See below for a code sample:

#include <iostream>
#include <memory>
#include <map>

class ValueBase {
public:
  ValueBase() {}
  ~ValueBase() {}

  virtual void output(std::ostream& osStream) = 0;
};

template<typename T>
class Value : public ValueBase {
private:
  T m_tValue;

public:
  Value(T tValue) : m_tValue(tValue) {}
  ~Value() {}

  T value() {
    return m_tValue;
  }

  void output(std::ostream& osStream) override {
    osStream << m_tValue;
  }
};

std::ostream& operator<<(std::ostream& osStream, ValueBase& valOut) {
  valOut.output(osStream);

  return osStream;
}

This is usable like so:

int main() {
  std::map<int, std::shared_ptr<ValueBase>> mapAnyValue;

  mapAnyValue[0] = std::make_shared<Value<std::string>>("Test");
  mapAnyValue[1] = std::make_shared<Value<int>>(1337);

  std::cout << *mapAnyValue[0] << ", " << *mapAnyValue[1] << std::endl;

  return 0;
}

Or without smart pointers:

int main() {
  std::map<int, ValueBase*> mapAnyValue;

  mapAnyValue[0] = new Value<std::string>("Test");
  mapAnyValue[1] = new Value<int>(1337);

  std::cout << *mapAnyValue[0] << ", " << *mapAnyValue[1] << std::endl;

  delete mapAnyValue[0];
  delete mapAnyValue[1];

  return 0;
}

Both output

Test, 1337

There are a couple of differences in terms of usage for the second approach.

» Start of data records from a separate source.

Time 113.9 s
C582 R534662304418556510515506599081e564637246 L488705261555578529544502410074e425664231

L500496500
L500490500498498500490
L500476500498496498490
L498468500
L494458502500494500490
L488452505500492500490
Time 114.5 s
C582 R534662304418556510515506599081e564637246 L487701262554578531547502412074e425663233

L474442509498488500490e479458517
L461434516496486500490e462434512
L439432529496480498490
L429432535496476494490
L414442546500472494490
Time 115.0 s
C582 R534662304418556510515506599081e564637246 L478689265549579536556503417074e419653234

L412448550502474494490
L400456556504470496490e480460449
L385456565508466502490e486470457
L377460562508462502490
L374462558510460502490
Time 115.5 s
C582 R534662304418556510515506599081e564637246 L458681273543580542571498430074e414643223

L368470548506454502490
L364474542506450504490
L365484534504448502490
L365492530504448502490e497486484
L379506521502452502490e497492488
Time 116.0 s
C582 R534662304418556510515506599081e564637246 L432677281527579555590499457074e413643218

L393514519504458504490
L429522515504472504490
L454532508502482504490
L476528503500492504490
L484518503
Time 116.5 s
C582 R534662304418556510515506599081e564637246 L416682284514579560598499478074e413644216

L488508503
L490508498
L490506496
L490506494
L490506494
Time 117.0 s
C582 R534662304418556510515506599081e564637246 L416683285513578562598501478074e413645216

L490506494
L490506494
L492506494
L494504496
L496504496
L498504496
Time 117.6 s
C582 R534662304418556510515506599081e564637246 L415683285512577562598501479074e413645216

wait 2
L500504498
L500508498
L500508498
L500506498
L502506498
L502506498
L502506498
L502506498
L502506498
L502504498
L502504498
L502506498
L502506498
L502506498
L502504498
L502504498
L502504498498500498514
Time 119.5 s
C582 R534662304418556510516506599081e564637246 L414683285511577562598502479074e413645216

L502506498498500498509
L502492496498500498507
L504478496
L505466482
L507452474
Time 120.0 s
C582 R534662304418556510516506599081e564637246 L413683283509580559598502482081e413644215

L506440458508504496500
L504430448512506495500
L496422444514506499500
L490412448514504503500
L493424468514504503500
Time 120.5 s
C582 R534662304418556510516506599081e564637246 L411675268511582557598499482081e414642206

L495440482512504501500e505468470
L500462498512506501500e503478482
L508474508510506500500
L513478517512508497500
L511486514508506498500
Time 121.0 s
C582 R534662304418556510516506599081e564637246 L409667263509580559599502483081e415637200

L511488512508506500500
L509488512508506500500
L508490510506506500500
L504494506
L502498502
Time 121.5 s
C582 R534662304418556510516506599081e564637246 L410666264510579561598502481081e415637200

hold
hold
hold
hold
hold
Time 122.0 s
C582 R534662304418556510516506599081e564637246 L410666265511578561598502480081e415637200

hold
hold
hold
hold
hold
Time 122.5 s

First of all, you need to use pointers. The reason for this is that this way, the member function vtable is preserved and you can override functions in the base class from derived classes. In our situation, this means: When we call output() on a pointer of type ValueBase that was initialized as a Value<T> , the output() function from Value<T> is used rather than from ValueBase . If you used normal variables instead of pointers, the output() function from ValueBase would be used, and we lose the information from the derived class.

Second, and this is related to the first one, you need to reference the pointer you get when using the value. If you want to output a ValueBase or Value<T> pointer with std::cout , you need to do it as std::cout << *var to output the contained value. If you just did std::cout << var , you would correctly get the address of the pointer instead.

I'm sure there are other options, especially when using Boost , but I'm no expert on that. Someone else might have more valuable information on that.

Other than that, what you are doing sounds like an act of laziness. C++ has a strongly typed system for a reason; not only is it well-defined, but you also know what to expect from your code. If you start making things fuzzy and use arbitrary container objects for all kinds of tasks, your code will lose readability, clarity, and will (most probably) produce numerous bugs that are very difficult to trace, debug, and in the end fix, because you need to support all the fancy containers you introduced to keep your framework running.

If you want to use a language like Java, its better to use Java instead of C++.

Answer 2

You can't do that.

Without knowing beforehand what type you're storing, you can't decide how much space you need to store it.

What you actually did in Java was not what you're asking for in C++, but more akin to std::map<KeyType, shared_ptr<void>> , and then doing a whole mess of dynamic_cast s on the held pointer, given some virtual interface Object from which everything (including int , float and char ) derive.

In C++ instead of deriving and using dynamic_cast , you could use reinterpret_cast and keep some kind of collection recording the type of every object you put in the collection.

This is "reflection", and C++ doesn't have that built in yet.